Having held that the City’s new charter is constitutional and valid, the only remaining issues relate to the rights and status of Chief Inman under the new charter. Section 3-301(d) of the new charter provides in part as follows: ". . . all present directors of departments serving under appointment of the mayor shall continue to serve until the expiration of their present term of office as now provided by law on the effective date of this charter. The mayor shall be authorized to suspend and/or remove directors of departments during their term of office but any removal shall not become effective for a period of twenty-one (21) calendar days following the date of the mayor’s giving of written notice of such action and the reasons therefor to said director with a copy thereof to the Council.”

We conclude that Chief Inman is not a director of a department of the City appointed under the provisions of the new charter but is an "interim” director pending reorganization under § 7-104 of the new charter. Therefore, he could not be suspended under § 3-301(d) of the new charter, which provides that only directors of departments appointed under the new charter can be suspended in the manner specified. As Chief Inman was not on May 3,1974 an appointed director of a department under the new charter, his attempted suspension on that date was null and void. However, following implementation of the new charter by the appointment of department and division heads under the charter, the position of "interim” director will no longer exist. The suspension or removal of department heads appointed or reappointed under the 1973 Charter, including Chief Inman should he be appointed thereunder, shall be *572governed by the provisions of the 1973 Charter.

Argued June 25, 1974 Decided July 3, 1974 Rehearing denied July 23, 1974.

We hold that that part of the judgment in No. 29026 that temporarily enjoined the City from implementing Chief Inman’s suspension was correct, but that part of the judgment that temporarily enjoined the City from interfering with Chief Inman in the performance of his duties was incorrect.

hi.

We conclude that the judgment of DeKalb Superior Court temporarily enjoining the City Council of Atlanta from conducting a trial for the removal of Chief Inman under the provisions of the old charter of the City, pending appointments under reorganization, is erroneous. Under the new charter of the city, the council is the de jure successor to the old Board of Aldermen and it is the proper body to conduct such a trial. However, any such trial must be conducted in accordance with the provisions of the charter of the City in effect at the time Chief Inman was elected by the old Board of Aldermen.

IV.

The judgment in No. 29054 permitted the City to proceed with reorganization under its new charter. It also specified that Chief Inman had certain rights and status with the City. Chief Inman appealed this judgment, his main contention being that the City could not proceed with reorganization under the new charter. The City did not cross appeal and has not complained of the specified rights and status of Chief Inman with the City contained in this judgment.
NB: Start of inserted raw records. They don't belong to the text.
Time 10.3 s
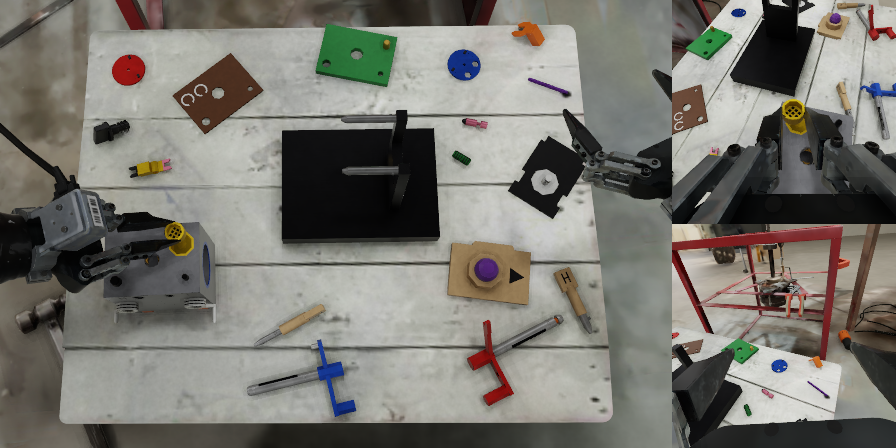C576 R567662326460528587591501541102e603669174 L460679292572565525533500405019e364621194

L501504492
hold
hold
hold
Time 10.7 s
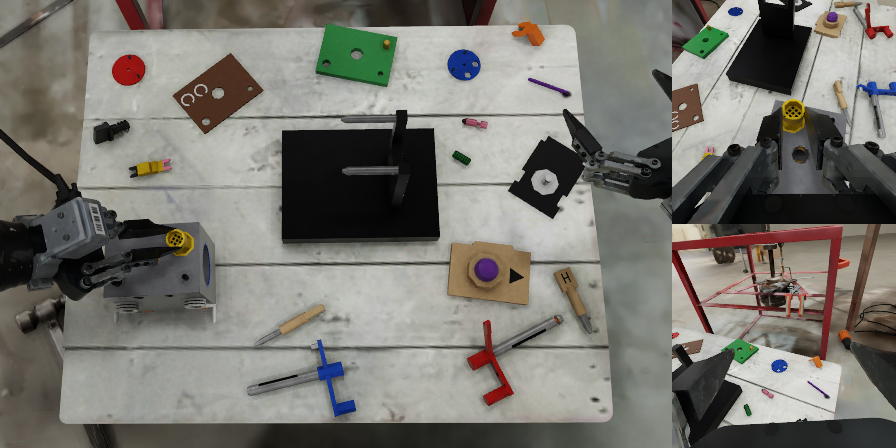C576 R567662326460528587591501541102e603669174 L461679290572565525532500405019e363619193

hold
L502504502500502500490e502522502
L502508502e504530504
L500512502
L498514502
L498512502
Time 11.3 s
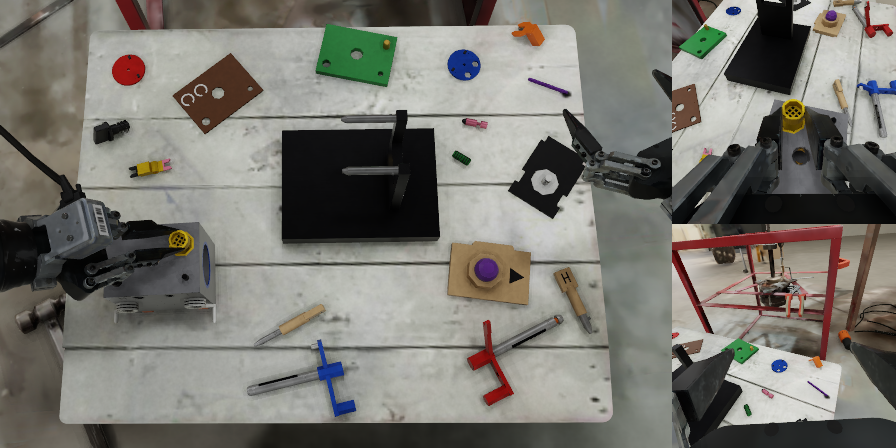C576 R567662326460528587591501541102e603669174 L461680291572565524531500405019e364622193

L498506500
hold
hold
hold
We, therefore, hold that the trial court’s judgment in No. 29054 was correct, and it is affirmed in its totality.

Judgment in No. 29066 reversed. Judgment in No. 29026 affirmed in part; reversed in part. Judgment in No. 29054 affirmed.

All the Justices concur, except Gunter, J., who concurs specially in Division 3, and Nichols, P. J, and Undercofler, J., who dissent. *573Henry L. Bowden, Henry R. Bauer, Jr., John E. Dougherty, James H. Weeks, Charles M. Lokey, for Jackson. Wesley R. Asinof, Durwood T. Pye, for Inman.